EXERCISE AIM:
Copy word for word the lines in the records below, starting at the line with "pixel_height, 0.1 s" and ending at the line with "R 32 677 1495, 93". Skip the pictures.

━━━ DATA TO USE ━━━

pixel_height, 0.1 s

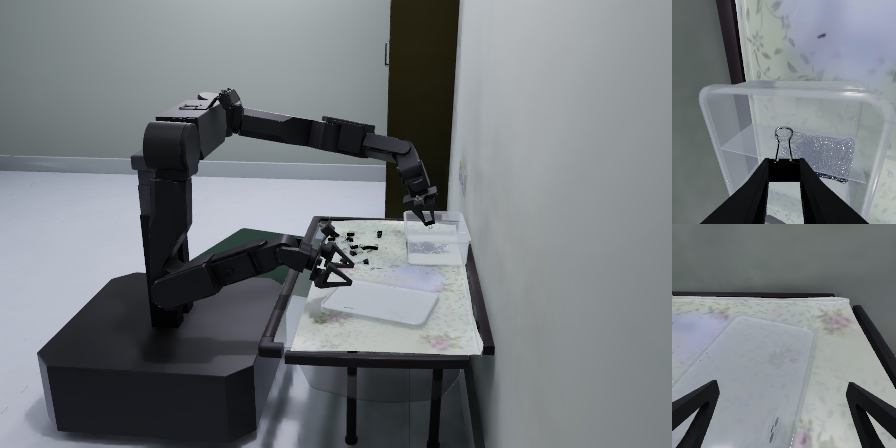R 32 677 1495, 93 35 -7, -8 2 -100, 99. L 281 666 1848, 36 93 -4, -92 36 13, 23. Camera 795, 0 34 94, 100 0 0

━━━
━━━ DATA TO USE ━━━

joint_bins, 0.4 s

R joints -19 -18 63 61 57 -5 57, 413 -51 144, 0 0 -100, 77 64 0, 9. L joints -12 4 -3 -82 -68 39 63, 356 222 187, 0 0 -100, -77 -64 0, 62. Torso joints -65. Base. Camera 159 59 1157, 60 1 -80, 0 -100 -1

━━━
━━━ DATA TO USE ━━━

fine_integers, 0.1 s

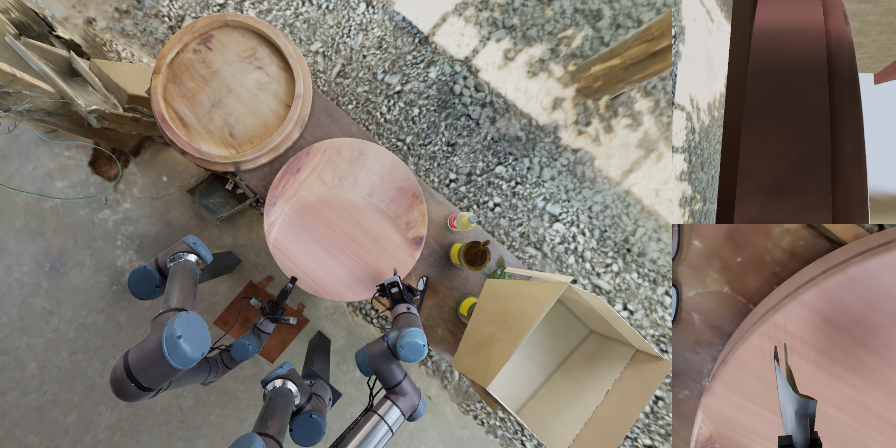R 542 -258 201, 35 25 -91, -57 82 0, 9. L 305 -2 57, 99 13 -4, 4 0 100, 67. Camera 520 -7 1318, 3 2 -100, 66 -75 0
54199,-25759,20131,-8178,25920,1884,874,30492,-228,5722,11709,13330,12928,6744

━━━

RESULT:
pixel_height, 0.1 s

R 32 677 1495, 93 35 -7, -8 2 -100, 99. L 281 666 1848, 36 93 -4, -92 36 13, 23. Camera 795, 0 34 94, 100 0 0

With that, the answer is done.